I also got to take the Silver Line bus to and from Logan, which was much faster than switching between three T lines and ran almost entirely within the Big Dig. I guess I take the underground part of subways for granted. Driving beneath the earth in a bus for longer than it takes to pass through a tunnel is kind of disconcerting. Next time -- just for fun -- it's the airport water taxi for me!
Poo Like You Mean It
I am not now, nor have I ever been, a person with constipation problems. Quite emphatically the opposite, in fact. But if I were a person who had to suffer so, it would cheer me to find there is a delicious, nutritious, refreshing way to solve my problem and it is currently 50% off at a Jewel store near me!
I speak of pomegranate-cranberry juice, folks. It is delicious. It is the 100% juice variety, so it is undeniably nutritious. In these unspeakable Days of Heatwave, it is most gloriously refreshing to drink with an ice cube or two floating musically within.

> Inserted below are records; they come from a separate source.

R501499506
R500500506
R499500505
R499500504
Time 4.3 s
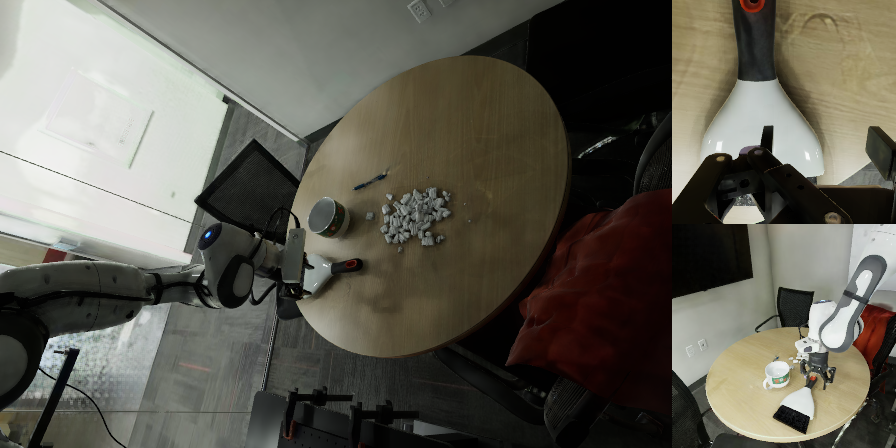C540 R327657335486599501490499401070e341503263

It is also, evidently, chock-a-block with fiber's sinister cousin or something because I've gone through two rolls of toilet paper in just under 36 hours. Two rolls. Explosively, as it were.
The Most Heartening Acronym Known To Man (And It's Not Radar)
This afternoon, self-medicated via my personal pharmacopoeia but none too certain of my intestinal fortitude, I went to the post office. Despite the 90-ish temperature and the 1000% humidity (modestly estimated), I took it upon myself to walk home the long way round. You know, for a different view of the neighborhood and the world and life itself perhaps. (I may have been delirious with heat exhaustion.)
Then what to my wandering eye should appear through the trees? On Southport, no less? With rays of godlight shining from behind it and a heavenly chorus on the soundtrack?
O Lord, thank you for Thy bountiful gifts! Thank you for bringing us out of the Dark Ages and into the heralded Era of Delicious Soft Serve! I thought there was a suspiciously high number of DQ commercials on my TV of late, as this lowliest of Midwestern cities knew not Your gifts of the Blizzard nor the Peanut Buster Parfait, but I dared not to dream You would shine Your golden light down not a mile from my apartment. I prostrate myself before You, Sir. You are truly a benevolent force.
Once I finished hyperventilating and debating the wisdom of motivating myself for daily exercise with the promise of DQ, I threw digestive caution to the wind, bought a butterscotch sundae and snarfed it on the way home.
Now if only I could find someone selling those little sundae cups with the wooden "spoons."
Yet More Evidence The Universe Has My Best Interest In Mind
The Most Homoerotic Action Film of All Time has a sequel. Oh, Jason Statham. You just keep right on taking your shirt off, kicking dudes and fancy-driving your way straight into my heart.